Hereinafter, the configuration of the present invention will be described in detail with reference to the accompanying drawings.
FIG. 1 is a partial plan view showing a tread surface of a pneumatic tire according to an embodiment of the first invention, and FIG. 2 is a sectional view taken along line XX of FIG.

  In FIG. 1, a tread surface of a pneumatic tire forms block rows 4 and 4 by a longitudinal groove 1 extending in the tire circumferential direction and a lateral groove 2 intersecting the longitudinal groove 1 and extending in the tire width direction. Pitches 3a, 3b, 3c consisting of a plurality (3 in the figure) of different pitch lengths P1, P2, P3 (P1> P2> P3) are periodically arranged in the direction, and the groove area at each pitch 3a, 3b, 3c The ratio is made smaller as the pitch length is larger than the pitch length is smaller. In the figure, 6 indicates a rib.

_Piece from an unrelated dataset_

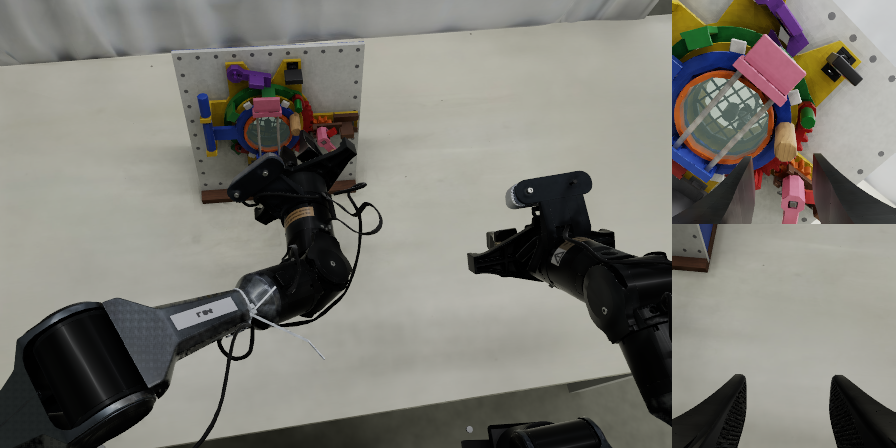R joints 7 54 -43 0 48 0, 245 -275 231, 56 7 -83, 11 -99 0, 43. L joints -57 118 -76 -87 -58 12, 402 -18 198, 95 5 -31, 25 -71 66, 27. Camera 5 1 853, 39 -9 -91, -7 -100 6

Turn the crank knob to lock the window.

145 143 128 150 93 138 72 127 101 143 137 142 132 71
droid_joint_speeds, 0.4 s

  In the pneumatic tire of the first invention shown in FIG. 1, the difference between the groove area ratio in the longest pitch 3a with the largest pitch length and the groove area ratio in the shortest pitch 3c with the smallest pitch length is 0.5% or less. The raised portion 7 is formed at the groove bottom of the longitudinal groove 1 at the longest pitch 3a.

  As a result, the problem that the under-groove rubber gauge is kept thicker as the pitch becomes larger is the amount of rubber that is pushed in by the mold by forming the bottom raised portion 7 at the groove bottom of the longitudinal groove 1 at the longest pitch 3a. And the thickness of the in-groove rubber gauge at each pitch 3a, 3b, 3c is made substantially uniform over the entire circumference of the tire, so that the difference in block rigidity due to the difference in pitch length is eliminated and the uniformity can be improved.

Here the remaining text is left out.